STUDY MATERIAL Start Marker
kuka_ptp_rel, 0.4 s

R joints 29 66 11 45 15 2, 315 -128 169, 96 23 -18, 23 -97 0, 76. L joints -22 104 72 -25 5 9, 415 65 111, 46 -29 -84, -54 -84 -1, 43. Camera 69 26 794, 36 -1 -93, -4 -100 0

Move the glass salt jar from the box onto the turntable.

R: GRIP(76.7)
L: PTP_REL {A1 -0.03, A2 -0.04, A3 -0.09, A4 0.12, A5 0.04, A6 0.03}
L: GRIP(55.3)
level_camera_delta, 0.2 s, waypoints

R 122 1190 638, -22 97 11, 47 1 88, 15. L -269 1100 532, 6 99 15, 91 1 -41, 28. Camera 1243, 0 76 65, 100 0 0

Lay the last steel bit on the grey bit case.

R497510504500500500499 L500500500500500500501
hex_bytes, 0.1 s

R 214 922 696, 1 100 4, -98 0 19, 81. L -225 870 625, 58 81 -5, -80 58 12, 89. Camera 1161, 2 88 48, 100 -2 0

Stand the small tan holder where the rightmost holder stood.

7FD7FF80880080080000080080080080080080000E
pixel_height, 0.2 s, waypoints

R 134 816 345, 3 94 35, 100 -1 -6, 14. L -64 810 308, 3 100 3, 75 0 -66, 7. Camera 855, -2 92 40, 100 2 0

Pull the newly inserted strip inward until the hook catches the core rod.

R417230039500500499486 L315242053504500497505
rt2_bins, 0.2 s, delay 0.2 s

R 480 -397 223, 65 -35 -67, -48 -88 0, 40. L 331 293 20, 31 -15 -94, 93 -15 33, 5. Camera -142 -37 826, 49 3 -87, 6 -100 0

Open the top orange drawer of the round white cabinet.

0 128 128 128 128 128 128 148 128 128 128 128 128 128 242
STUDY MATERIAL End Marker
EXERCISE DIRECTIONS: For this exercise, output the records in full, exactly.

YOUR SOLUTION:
kuka_ptp_rel, 0.4 s

R joints 29 66 11 45 15 2, 315 -128 169, 96 23 -18, 23 -97 0, 76. L joints -22 104 72 -25 5 9, 415 65 111, 46 -29 -84, -54 -84 -1, 43. Camera 69 26 794, 36 -1 -93, -4 -100 0

Move the glass salt jar from the box onto the turntable.

R: GRIP(76.7)
L: PTP_REL {A1 -0.03, A2 -0.04, A3 -0.09, A4 0.12, A5 0.04, A6 0.03}
L: GRIP(55.3)
level_camera_delta, 0.2 s, waypoints

R 122 1190 638, -22 97 11, 47 1 88, 15. L -269 1100 532, 6 99 15, 91 1 -41, 28. Camera 1243, 0 76 65, 100 0 0

Lay the last steel bit on the grey bit case.

R497510504500500500499 L500500500500500500501
hex_bytes, 0.1 s

R 214 922 696, 1 100 4, -98 0 19, 81. L -225 870 625, 58 81 -5, -80 58 12, 89. Camera 1161, 2 88 48, 100 -2 0

Stand the small tan holder where the rightmost holder stood.

7FD7FF80880080080000080080080080080080000E
pixel_height, 0.2 s, waypoints

R 134 816 345, 3 94 35, 100 -1 -6, 14. L -64 810 308, 3 100 3, 75 0 -66, 7. Camera 855, -2 92 40, 100 2 0

Pull the newly inserted strip inward until the hook catches the core rod.

R417230039500500499486 L315242053504500497505
rt2_bins, 0.2 s, delay 0.2 s

R 480 -397 223, 65 -35 -67, -48 -88 0, 40. L 331 293 20, 31 -15 -94, 93 -15 33, 5. Camera -142 -37 826, 49 3 -87, 6 -100 0

Open the top orange drawer of the round white cabinet.

0 128 128 128 128 128 128 148 128 128 128 128 128 128 242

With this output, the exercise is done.